Protecting NAS from malware

Do you use NAS for backup? We’ll tell you how to protect it from new threats

Users can be divided into two categories: those who still don’t make backups, and those who already do. When a hard drive burnout or some nasty ransomware suddenly destroys your important files, the wisdom of hindsight suddenly hits you — but sorting out backups is only half the battle. The other half is about protecting your home data center from malware, which has already begun to go after such systems.

Malware targets NAS

Movies and TV shows on your laptop or PC, heart-warming holiday pics on your smartphone, work documents, and personal correspondence — sooner or later most users decide to move their digital possessions to a single secure location to keep them safe from the evil world outside.

For many people, network-attached storage (NAS) is the ideal solution for storage and security; it operates on a “set and forget” principle. These small boxes can already be heard humming in hundreds of thousands of homes, swapping data between home devices and backing it up at the same time.

Unfortunately, the more popular the NAS, the more often it lands in the crosshairs of cybercriminals. We don’t need to look very far for examples — after May 2017’s WannaCry epidemic even people who don’t care much about information security got to know about ransomware. Such malware can already penetrate network drives, and some types are even specially developed with NAS devices in mind.

For example, just a few days ago, news broke about a new ransomware by the name of StorageCrypt, which attacks NAS devices through the SambaCry vulnerability and encrypts files on them, after which it demands the tidy sum of 0.4 or 2 bitcoin for decryption (at the current rate, about $6,400 or $32,000, respectively). StorageCrypt has already left quite a few users without their backups.

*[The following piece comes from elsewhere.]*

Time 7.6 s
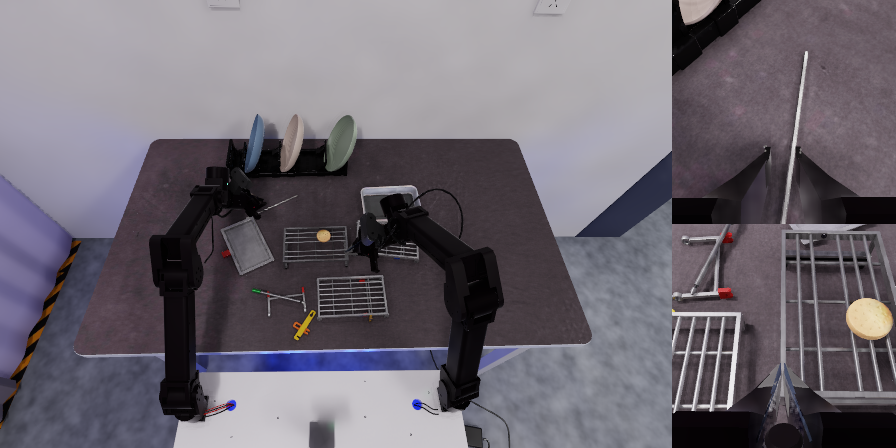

By the way, the same SambaCry vulnerability can be used to populate devices with all sorts of infections: spyware, programs for DDoS attacks, cryptocurrency miners, and so forth. But luckily, in most cases, you can avert problems by properly configuring your NAS.

How to configure your NAS

If data security is a priority, you may want to consider giving up some ease of use in favor of keeping files safe. We’ve posted before about what you need to focus on when creating your backup system. In short, isolating the storage from external connections — so it can’t be accessed from the Internet — is key. Sure, it’s convenient to hook up to your media library when out and about (so modern!), but you’re not the only one who finds it convenient.

The right way to make backups

Cybercriminals use special search engines that automatically scan the Internet for open network ports. For example, it happens that almost half a million devices are vulnerable to the infamous StorageCrypt. What other infections are lurking out there, and which security holes they’ll jump through into your home, no one knows.

Do you want your data to be securely protected from StorageCrypt and its potential offspring? If so, take a look at our NAS setup tips:

  1. Disable online access to files in the NAS’s settings (leaving local network access only). StorageCrypt spreads over the Internet through a vulnerability in the SMB protocol. Keeping your NAS disconnected from the Internet minimizes its chances of getting infected.
  2. Improve the level of NAS protection further by disabling the vulnerable SMB protocol. Usability might take a nosedive, so this one’s up to you. But with SMB disabled, your NAS won’t get encrypted by malware like WannaCry, which launches attacks from local networks. Your NAS’s user guide should include instructions for disabling SMB.
  3. Update NAS firmware regularly. Vendors do their best to patch the most serious vulnerabilities and keep almost their entire device range up to date.
  4. Close outward-facing network ports 139 and 445 on your router. (If you have a NAS, you’re sure to have a router to manage your home network.) Those are the ports used by StorageCrypt-style attacks. You can read about network ports here, and your router user guide will tell you how to close them.

One last thing: Make sure to install a reliable security solution on every home network device to protect your NAS against malware penetrating from within the network.